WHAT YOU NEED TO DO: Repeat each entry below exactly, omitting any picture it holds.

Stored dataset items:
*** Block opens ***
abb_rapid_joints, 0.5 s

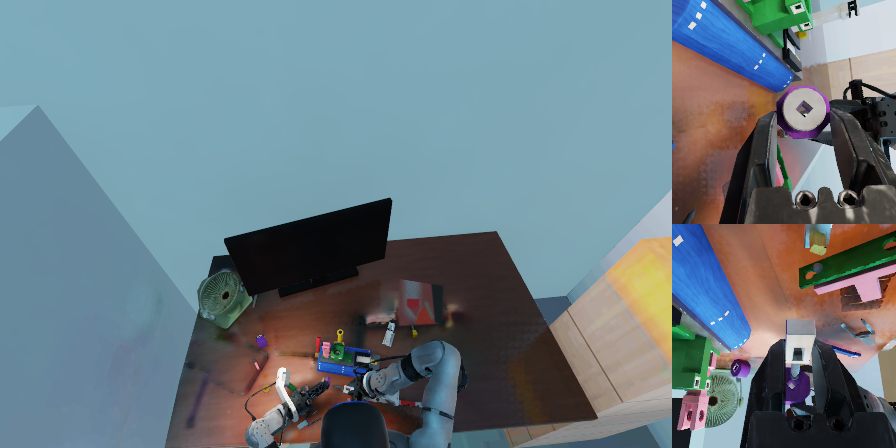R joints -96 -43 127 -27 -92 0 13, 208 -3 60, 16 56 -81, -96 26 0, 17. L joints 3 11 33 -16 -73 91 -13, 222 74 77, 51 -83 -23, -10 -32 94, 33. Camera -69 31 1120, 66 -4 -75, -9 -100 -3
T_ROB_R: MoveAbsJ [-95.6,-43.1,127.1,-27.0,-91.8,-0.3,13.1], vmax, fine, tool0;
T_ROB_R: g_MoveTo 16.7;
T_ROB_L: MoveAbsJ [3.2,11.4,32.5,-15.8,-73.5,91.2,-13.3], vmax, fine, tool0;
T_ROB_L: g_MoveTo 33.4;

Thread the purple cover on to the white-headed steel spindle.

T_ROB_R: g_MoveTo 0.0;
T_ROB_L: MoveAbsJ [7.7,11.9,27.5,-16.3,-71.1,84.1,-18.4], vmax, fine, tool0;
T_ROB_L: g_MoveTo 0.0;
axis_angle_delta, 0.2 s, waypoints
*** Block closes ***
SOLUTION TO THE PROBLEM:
abb_rapid_joints, 0.5 s

R joints -96 -43 127 -27 -92 0 13, 208 -3 60, 16 56 -81, -96 26 0, 17. L joints 3 11 33 -16 -73 91 -13, 222 74 77, 51 -83 -23, -10 -32 94, 33. Camera -69 31 1120, 66 -4 -75, -9 -100 -3
T_ROB_R: MoveAbsJ [-95.6,-43.1,127.1,-27.0,-91.8,-0.3,13.1], vmax, fine, tool0;
T_ROB_R: g_MoveTo 16.7;
T_ROB_L: MoveAbsJ [3.2,11.4,32.5,-15.8,-73.5,91.2,-13.3], vmax, fine, tool0;
T_ROB_L: g_MoveTo 33.4;

Thread the purple cover on to the white-headed steel spindle.

T_ROB_R: g_MoveTo 0.0;
T_ROB_L: MoveAbsJ [7.7,11.9,27.5,-16.3,-71.1,84.1,-18.4], vmax, fine, tool0;
T_ROB_L: g_MoveTo 0.0;
axis_angle_delta, 0.2 s, waypoints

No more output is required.